Ela parecia um pouco zangada e impaciente, mas não deixou de ser cortês por
isso. Algumas pessoas deveriam aprender com aquela mulher a portar-se ou a
tratar melhor as visitas, certo?
― Bem-vindos à Ruma – ela disse no tom mais brando e caloroso que pode
– fico feliz por Soichiro-sama ter enviado alguém para tentar ajudar minha
filha.
Aquilo
não era uma mentira, mas devo dizer que algo me incomodava em sua fala. Ela
parecia bem forçada a dizer aquilo, como devo dizer, sua felicidade parecia
muito forçada, fingida. Isso não era apenas uma impressão minha, era a verdade.
Talvez a demora de resposta de meu pai tenha sido lenta? Impossível, não fazia
nem três dias que ele tinha recebido a carta pedindo por ajuda, algo não cheirava
bem nessa vila.
― Pode ser um pouco tarde para as apresentações, mas eu chamo-me
Shosuro Ichijou, filho de Shosuro Shoichiro – falei em um calmo como um sorriso
– essa ao meu lado é Soshi Mayuu, minha adorável sobrinha.
Mayuu curvou-se longamente apresentando-se para Sayo-san que parecia
ter uma barreira ao seu redor protegendo de qualquer tentativa nossa de nos
aproximarmos.
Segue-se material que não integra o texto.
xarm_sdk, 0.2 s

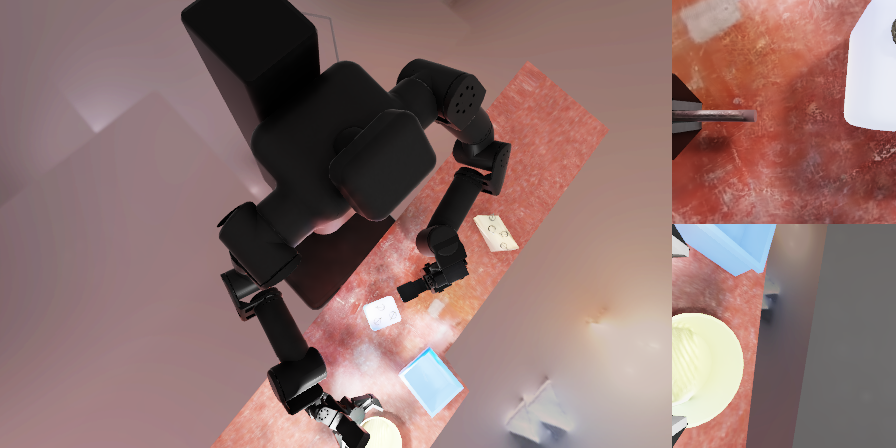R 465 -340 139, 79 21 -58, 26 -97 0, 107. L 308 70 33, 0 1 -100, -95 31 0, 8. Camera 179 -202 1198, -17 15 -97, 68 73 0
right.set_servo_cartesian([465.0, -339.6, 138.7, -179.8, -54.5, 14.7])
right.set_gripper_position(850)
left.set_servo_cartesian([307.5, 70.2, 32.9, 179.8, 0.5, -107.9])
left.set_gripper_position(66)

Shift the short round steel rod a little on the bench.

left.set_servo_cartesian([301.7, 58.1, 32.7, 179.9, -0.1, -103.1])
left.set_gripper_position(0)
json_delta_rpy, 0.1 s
Eu não poderia e nem deveria culpa-la por uma atitude tão fria de
sua parte. Uma de suas preciosas filhas estava doente com uma doença até agora
desconhecida, e só as Fortunas poderiam saber o que aquela pobre mulher estava
passando até aquele momento.
― Devo agradecer suas boas vindas, Sayo-san – disse curvando-me
levemente para ela – e desculpar-me pela demora em responder. Posso estar sendo
apressado, mas poderia levar-nos até sua filha doente?
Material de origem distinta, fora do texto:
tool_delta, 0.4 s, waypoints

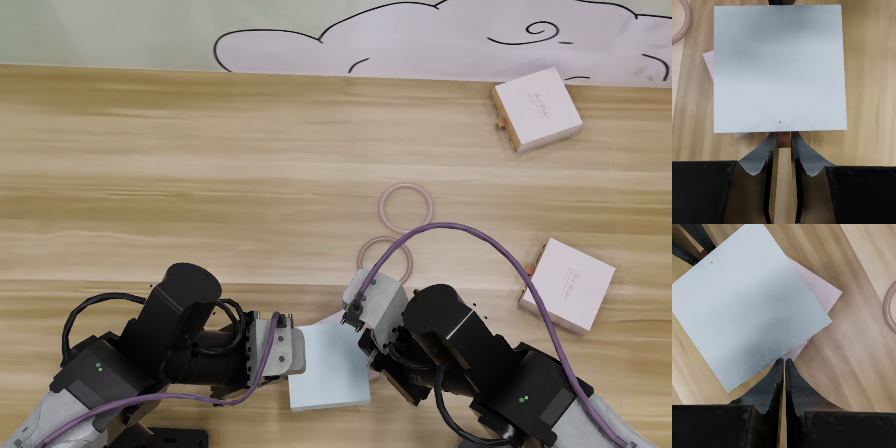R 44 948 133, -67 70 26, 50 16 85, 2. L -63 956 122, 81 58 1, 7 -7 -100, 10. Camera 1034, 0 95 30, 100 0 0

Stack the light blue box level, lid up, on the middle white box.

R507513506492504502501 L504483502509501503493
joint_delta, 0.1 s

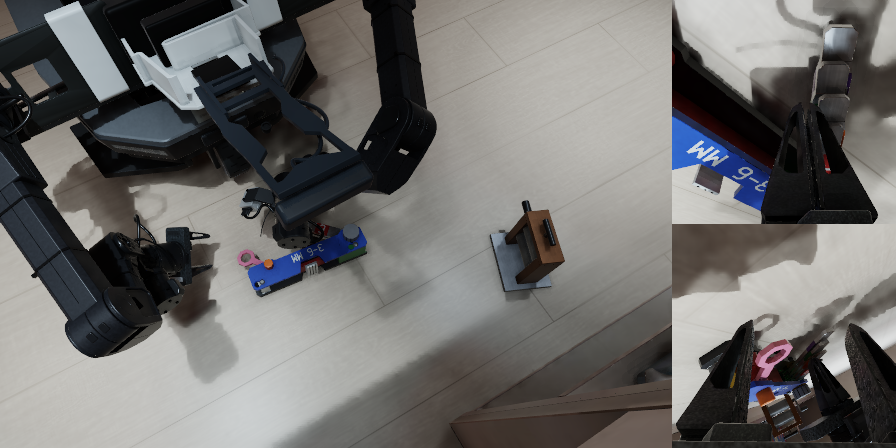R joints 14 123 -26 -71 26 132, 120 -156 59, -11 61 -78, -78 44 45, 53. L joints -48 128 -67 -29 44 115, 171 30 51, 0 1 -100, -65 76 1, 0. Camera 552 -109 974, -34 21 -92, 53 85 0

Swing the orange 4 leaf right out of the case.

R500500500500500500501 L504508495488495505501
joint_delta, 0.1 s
― Não é problema nenhum – ela disse seca – mas nenhum médico pareceu
saber o que estava tentando tratar.
― Não será nenhum problema – disse com um sorriso – minha pequena
sobrinha é uma invocadora de kamis, ela deve conseguir identificar a fonte do
problema, certo, Mayuu-san?
― Não deve ser nenhum problema – Mayuu disse de uma forma muito fria,
provavelmente ela não gostava de ser tratada daquela forma.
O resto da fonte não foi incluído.